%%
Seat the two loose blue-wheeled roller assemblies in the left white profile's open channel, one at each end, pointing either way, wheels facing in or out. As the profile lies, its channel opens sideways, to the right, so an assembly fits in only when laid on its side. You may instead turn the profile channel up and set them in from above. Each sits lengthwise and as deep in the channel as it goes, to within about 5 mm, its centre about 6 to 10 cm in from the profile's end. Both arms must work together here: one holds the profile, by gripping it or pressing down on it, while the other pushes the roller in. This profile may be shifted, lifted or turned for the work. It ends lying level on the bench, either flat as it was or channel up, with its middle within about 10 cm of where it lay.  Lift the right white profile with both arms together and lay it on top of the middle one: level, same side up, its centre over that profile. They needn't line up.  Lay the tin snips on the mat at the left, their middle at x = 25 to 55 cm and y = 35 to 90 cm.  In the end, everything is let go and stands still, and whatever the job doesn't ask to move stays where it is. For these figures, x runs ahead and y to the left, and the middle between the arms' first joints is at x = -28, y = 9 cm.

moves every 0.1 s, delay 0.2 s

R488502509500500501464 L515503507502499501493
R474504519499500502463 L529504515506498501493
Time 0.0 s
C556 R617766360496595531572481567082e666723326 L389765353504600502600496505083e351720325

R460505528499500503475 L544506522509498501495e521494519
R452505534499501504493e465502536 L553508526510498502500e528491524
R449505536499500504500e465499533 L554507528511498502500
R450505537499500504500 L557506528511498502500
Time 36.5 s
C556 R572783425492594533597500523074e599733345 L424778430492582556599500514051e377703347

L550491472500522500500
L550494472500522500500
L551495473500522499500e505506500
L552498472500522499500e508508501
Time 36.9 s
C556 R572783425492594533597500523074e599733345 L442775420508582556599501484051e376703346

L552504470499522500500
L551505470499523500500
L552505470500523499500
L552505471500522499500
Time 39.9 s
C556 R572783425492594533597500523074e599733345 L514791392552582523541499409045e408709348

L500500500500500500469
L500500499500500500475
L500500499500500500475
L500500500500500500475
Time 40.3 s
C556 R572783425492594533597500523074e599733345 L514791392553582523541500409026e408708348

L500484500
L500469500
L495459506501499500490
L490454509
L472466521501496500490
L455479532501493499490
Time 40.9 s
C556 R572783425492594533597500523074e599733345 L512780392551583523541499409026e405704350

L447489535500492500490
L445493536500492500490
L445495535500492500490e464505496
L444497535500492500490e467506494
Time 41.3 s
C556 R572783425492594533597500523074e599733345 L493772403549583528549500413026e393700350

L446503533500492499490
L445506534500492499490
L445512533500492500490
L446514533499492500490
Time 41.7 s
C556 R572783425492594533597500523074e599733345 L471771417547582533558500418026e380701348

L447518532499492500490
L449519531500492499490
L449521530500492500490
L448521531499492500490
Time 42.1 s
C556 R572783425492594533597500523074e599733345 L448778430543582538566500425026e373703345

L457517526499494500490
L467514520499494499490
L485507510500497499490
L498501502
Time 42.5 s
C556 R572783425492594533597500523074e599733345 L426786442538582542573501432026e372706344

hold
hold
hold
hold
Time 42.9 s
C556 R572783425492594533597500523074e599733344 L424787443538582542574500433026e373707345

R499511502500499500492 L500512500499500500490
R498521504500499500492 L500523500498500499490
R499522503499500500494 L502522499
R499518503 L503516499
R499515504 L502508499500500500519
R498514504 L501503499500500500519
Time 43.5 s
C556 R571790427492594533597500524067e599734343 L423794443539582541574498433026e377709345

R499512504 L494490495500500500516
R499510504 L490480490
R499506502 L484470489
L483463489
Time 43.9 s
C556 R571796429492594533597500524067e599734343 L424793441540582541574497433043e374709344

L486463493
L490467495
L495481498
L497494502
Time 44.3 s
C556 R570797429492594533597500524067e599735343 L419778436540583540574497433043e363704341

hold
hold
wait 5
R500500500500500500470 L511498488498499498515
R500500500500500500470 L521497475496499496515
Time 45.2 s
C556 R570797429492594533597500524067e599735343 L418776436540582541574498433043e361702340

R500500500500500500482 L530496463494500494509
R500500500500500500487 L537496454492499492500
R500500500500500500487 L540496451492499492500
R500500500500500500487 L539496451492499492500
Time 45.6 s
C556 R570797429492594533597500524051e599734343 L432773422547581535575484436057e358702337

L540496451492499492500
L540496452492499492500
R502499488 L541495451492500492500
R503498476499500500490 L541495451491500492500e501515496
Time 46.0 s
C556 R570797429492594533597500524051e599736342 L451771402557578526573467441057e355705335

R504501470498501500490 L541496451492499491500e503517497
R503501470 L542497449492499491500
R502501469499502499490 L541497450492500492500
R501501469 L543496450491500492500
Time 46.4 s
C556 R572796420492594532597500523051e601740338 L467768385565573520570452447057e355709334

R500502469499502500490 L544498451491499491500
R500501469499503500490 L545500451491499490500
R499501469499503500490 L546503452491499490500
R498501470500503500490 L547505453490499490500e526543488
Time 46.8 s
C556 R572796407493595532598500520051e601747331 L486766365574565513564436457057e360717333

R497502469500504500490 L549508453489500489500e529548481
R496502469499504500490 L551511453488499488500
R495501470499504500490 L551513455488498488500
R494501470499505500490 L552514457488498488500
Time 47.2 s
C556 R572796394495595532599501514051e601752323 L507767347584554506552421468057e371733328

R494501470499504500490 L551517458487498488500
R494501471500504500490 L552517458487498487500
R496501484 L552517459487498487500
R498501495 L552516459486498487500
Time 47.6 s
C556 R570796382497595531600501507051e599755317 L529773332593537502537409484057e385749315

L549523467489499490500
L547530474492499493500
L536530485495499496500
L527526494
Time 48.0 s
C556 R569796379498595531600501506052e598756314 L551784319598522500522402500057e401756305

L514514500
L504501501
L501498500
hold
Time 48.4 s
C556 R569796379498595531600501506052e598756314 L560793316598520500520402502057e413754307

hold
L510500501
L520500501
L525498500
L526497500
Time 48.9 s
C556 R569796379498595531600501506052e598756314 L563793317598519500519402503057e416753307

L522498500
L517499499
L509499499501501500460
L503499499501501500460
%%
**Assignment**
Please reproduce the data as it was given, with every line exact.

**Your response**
Seat the two loose blue-wheeled roller assemblies in the left white profile's open channel, one at each end, pointing either way, wheels facing in or out. As the profile lies, its channel opens sideways, to the right, so an assembly fits in only when laid on its side. You may instead turn the profile channel up and set them in from above. Each sits lengthwise and as deep in the channel as it goes, to within about 5 mm, its centre about 6 to 10 cm in from the profile's end. Both arms must work together here: one holds the profile, by gripping it or pressing down on it, while the other pushes the roller in. This profile may be shifted, lifted or turned for the work. It ends lying level on the bench, either flat as it was or channel up, with its middle within about 10 cm of where it lay.  Lift the right white profile with both arms together and lay it on top of the middle one: level, same side up, its centre over that profile. They needn't line up.  Lay the tin snips on the mat at the left, their middle at x = 25 to 55 cm and y = 35 to 90 cm.  In the end, everything is let go and stands still, and whatever the job doesn't ask to move stays where it is. For these figures, x runs ahead and y to the left, and the middle between the arms' first joints is at x = -28, y = 9 cm.

moves every 0.1 s, delay 0.2 s

R488502509500500501464 L515503507502499501493
R474504519499500502463 L529504515506498501493
Time 0.0 s
C556 R617766360496595531572481567082e666723326 L389765353504600502600496505083e351720325

R460505528499500503475 L544506522509498501495e521494519
R452505534499501504493e465502536 L553508526510498502500e528491524
R449505536499500504500e465499533 L554507528511498502500
R450505537499500504500 L557506528511498502500
Time 36.5 s
C556 R572783425492594533597500523074e599733345 L424778430492582556599500514051e377703347

L550491472500522500500
L550494472500522500500
L551495473500522499500e505506500
L552498472500522499500e508508501
Time 36.9 s
C556 R572783425492594533597500523074e599733345 L442775420508582556599501484051e376703346

L552504470499522500500
L551505470499523500500
L552505470500523499500
L552505471500522499500
Time 39.9 s
C556 R572783425492594533597500523074e599733345 L514791392552582523541499409045e408709348

L500500500500500500469
L500500499500500500475
L500500499500500500475
L500500500500500500475
Time 40.3 s
C556 R572783425492594533597500523074e599733345 L514791392553582523541500409026e408708348

L500484500
L500469500
L495459506501499500490
L490454509
L472466521501496500490
L455479532501493499490
Time 40.9 s
C556 R572783425492594533597500523074e599733345 L512780392551583523541499409026e405704350

L447489535500492500490
L445493536500492500490
L445495535500492500490e464505496
L444497535500492500490e467506494
Time 41.3 s
C556 R572783425492594533597500523074e599733345 L493772403549583528549500413026e393700350

L446503533500492499490
L445506534500492499490
L445512533500492500490
L446514533499492500490
Time 41.7 s
C556 R572783425492594533597500523074e599733345 L471771417547582533558500418026e380701348

L447518532499492500490
L449519531500492499490
L449521530500492500490
L448521531499492500490
Time 42.1 s
C556 R572783425492594533597500523074e599733345 L448778430543582538566500425026e373703345

L457517526499494500490
L467514520499494499490
L485507510500497499490
L498501502
Time 42.5 s
C556 R572783425492594533597500523074e599733345 L426786442538582542573501432026e372706344

hold
hold
hold
hold
Time 42.9 s
C556 R572783425492594533597500523074e599733344 L424787443538582542574500433026e373707345

R499511502500499500492 L500512500499500500490
R498521504500499500492 L500523500498500499490
R499522503499500500494 L502522499
R499518503 L503516499
R499515504 L502508499500500500519
R498514504 L501503499500500500519
Time 43.5 s
C556 R571790427492594533597500524067e599734343 L423794443539582541574498433026e377709345

R499512504 L494490495500500500516
R499510504 L490480490
R499506502 L484470489
L483463489
Time 43.9 s
C556 R571796429492594533597500524067e599734343 L424793441540582541574497433043e374709344

L486463493
L490467495
L495481498
L497494502
Time 44.3 s
C556 R570797429492594533597500524067e599735343 L419778436540583540574497433043e363704341

hold
hold
wait 5
R500500500500500500470 L511498488498499498515
R500500500500500500470 L521497475496499496515
Time 45.2 s
C556 R570797429492594533597500524067e599735343 L418776436540582541574498433043e361702340

R500500500500500500482 L530496463494500494509
R500500500500500500487 L537496454492499492500
R500500500500500500487 L540496451492499492500
R500500500500500500487 L539496451492499492500
Time 45.6 s
C556 R570797429492594533597500524051e599734343 L432773422547581535575484436057e358702337

L540496451492499492500
L540496452492499492500
R502499488 L541495451492500492500
R503498476499500500490 L541495451491500492500e501515496
Time 46.0 s
C556 R570797429492594533597500524051e599736342 L451771402557578526573467441057e355705335

R504501470498501500490 L541496451492499491500e503517497
R503501470 L542497449492499491500
R502501469499502499490 L541497450492500492500
R501501469 L543496450491500492500
Time 46.4 s
C556 R572796420492594532597500523051e601740338 L467768385565573520570452447057e355709334

R500502469499502500490 L544498451491499491500
R500501469499503500490 L545500451491499490500
R499501469499503500490 L546503452491499490500
R498501470500503500490 L547505453490499490500e526543488
Time 46.8 s
C556 R572796407493595532598500520051e601747331 L486766365574565513564436457057e360717333

R497502469500504500490 L549508453489500489500e529548481
R496502469499504500490 L551511453488499488500
R495501470499504500490 L551513455488498488500
R494501470499505500490 L552514457488498488500
Time 47.2 s
C556 R572796394495595532599501514051e601752323 L507767347584554506552421468057e371733328

R494501470499504500490 L551517458487498488500
R494501471500504500490 L552517458487498487500
R496501484 L552517459487498487500
R498501495 L552516459486498487500
Time 47.6 s
C556 R570796382497595531600501507051e599755317 L529773332593537502537409484057e385749315

L549523467489499490500
L547530474492499493500
L536530485495499496500
L527526494
Time 48.0 s
C556 R569796379498595531600501506052e598756314 L551784319598522500522402500057e401756305

L514514500
L504501501
L501498500
hold
Time 48.4 s
C556 R569796379498595531600501506052e598756314 L560793316598520500520402502057e413754307

hold
L510500501
L520500501
L525498500
L526497500
Time 48.9 s
C556 R569796379498595531600501506052e598756314 L563793317598519500519402503057e416753307

L522498500
L517499499
L509499499501501500460
L503499499501501500460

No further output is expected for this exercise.